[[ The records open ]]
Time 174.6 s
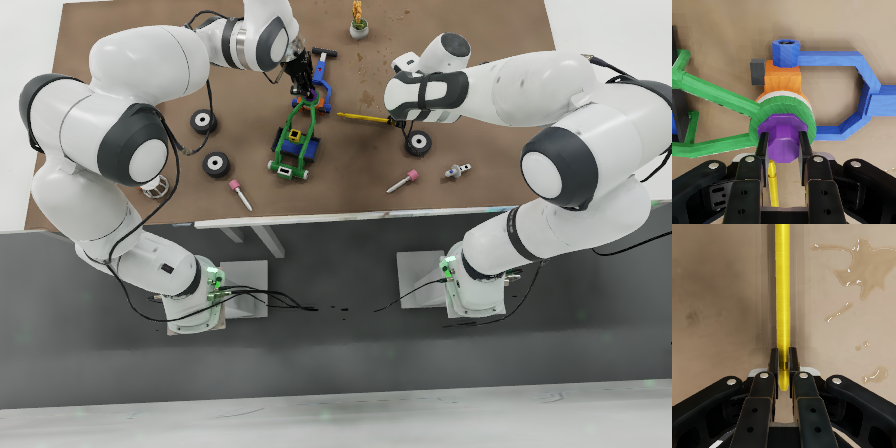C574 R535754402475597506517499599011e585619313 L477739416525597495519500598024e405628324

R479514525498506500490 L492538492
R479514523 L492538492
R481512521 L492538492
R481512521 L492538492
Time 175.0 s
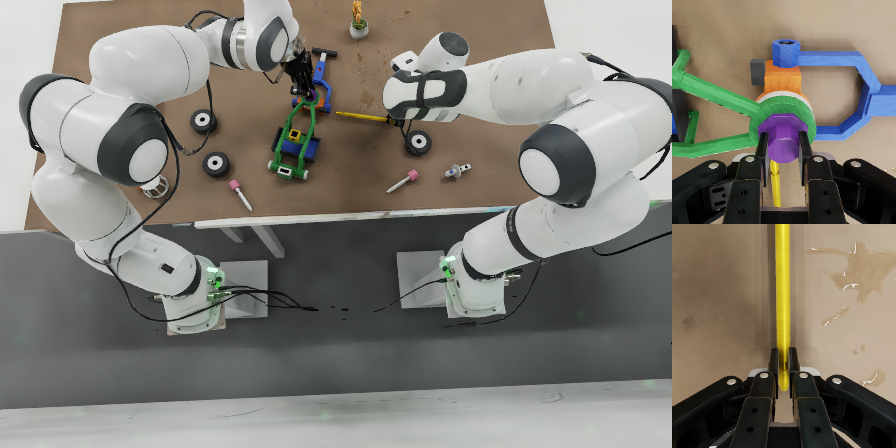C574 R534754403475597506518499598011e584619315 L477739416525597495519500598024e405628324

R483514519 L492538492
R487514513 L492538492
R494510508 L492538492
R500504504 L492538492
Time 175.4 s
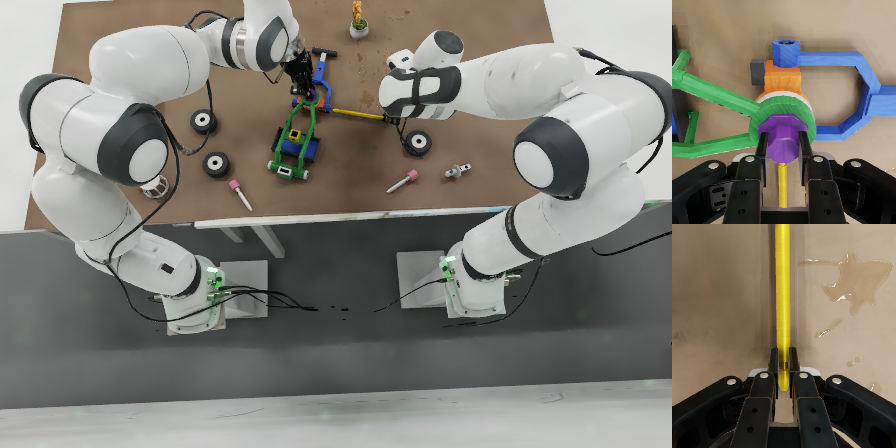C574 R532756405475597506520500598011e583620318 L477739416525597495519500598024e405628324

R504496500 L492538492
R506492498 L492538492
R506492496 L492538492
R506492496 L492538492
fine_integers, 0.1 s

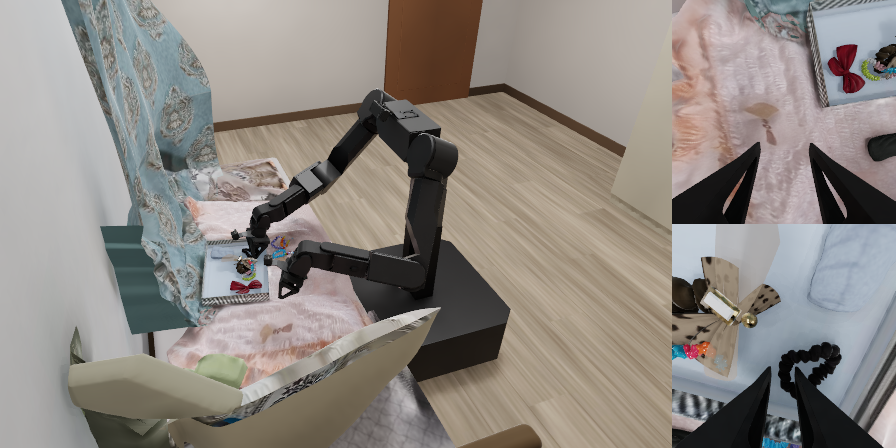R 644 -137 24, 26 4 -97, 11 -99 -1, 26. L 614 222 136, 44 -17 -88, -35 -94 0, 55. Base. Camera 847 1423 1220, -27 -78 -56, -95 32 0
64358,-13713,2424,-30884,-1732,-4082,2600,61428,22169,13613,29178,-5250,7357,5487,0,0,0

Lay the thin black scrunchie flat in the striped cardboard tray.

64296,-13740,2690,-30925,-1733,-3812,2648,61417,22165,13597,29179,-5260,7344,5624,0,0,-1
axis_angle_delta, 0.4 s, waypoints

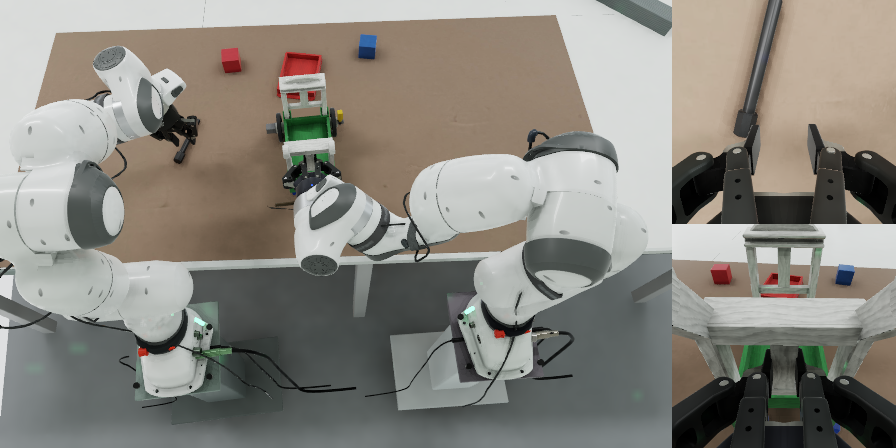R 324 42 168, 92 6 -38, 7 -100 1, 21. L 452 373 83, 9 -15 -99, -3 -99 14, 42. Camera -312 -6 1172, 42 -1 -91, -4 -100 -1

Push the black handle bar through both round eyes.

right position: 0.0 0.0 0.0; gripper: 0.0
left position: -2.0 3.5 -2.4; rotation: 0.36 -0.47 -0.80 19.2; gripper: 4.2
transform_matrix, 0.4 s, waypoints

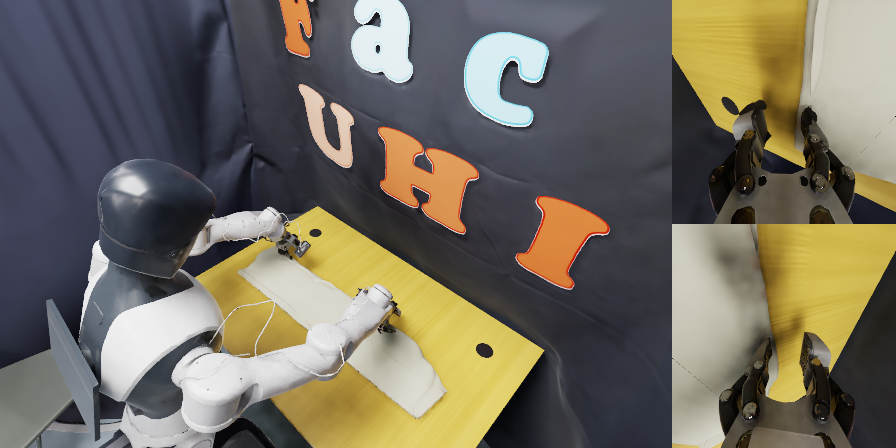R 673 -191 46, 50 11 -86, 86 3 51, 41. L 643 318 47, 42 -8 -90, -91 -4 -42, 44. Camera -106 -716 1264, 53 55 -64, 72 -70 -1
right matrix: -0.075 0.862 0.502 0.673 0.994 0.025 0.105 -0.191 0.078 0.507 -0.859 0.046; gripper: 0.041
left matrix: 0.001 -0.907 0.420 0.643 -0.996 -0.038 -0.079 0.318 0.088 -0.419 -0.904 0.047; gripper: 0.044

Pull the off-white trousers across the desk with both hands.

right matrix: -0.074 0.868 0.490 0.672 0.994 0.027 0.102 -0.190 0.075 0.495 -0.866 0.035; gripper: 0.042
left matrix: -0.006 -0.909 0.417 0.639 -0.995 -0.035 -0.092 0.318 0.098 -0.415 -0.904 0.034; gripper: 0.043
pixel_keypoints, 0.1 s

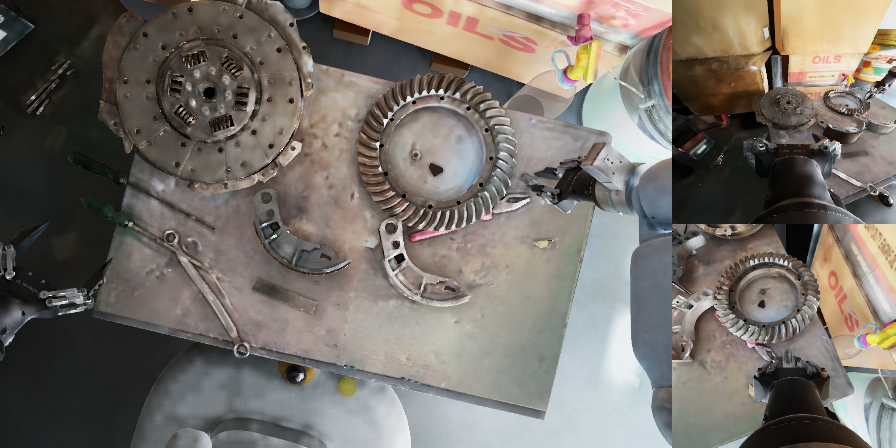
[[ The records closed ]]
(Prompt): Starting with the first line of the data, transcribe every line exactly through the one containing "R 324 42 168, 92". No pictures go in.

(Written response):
Time 174.6 s
C574 R535754402475597506517499599011e585619313 L477739416525597495519500598024e405628324

R479514525498506500490 L492538492
R479514523 L492538492
R481512521 L492538492
R481512521 L492538492
Time 175.0 s
C574 R534754403475597506518499598011e584619315 L477739416525597495519500598024e405628324

R483514519 L492538492
R487514513 L492538492
R494510508 L492538492
R500504504 L492538492
Time 175.4 s
C574 R532756405475597506520500598011e583620318 L477739416525597495519500598024e405628324

R504496500 L492538492
R506492498 L492538492
R506492496 L492538492
R506492496 L492538492
fine_integers, 0.1 s

R 644 -137 24, 26 4 -97, 11 -99 -1, 26. L 614 222 136, 44 -17 -88, -35 -94 0, 55. Base. Camera 847 1423 1220, -27 -78 -56, -95 32 0
64358,-13713,2424,-30884,-1732,-4082,2600,61428,22169,13613,29178,-5250,7357,5487,0,0,0

Lay the thin black scrunchie flat in the striped cardboard tray.

64296,-13740,2690,-30925,-1733,-3812,2648,61417,22165,13597,29179,-5260,7344,5624,0,0,-1
axis_angle_delta, 0.4 s, waypoints

R 324 42 168, 92 6 -38, 7 -100 1, 21. L 452 373 83, 9 -15 -99, -3 -99 14, 42. Camera -312 -6 1172, 42 -1 -91, -4 -100 -1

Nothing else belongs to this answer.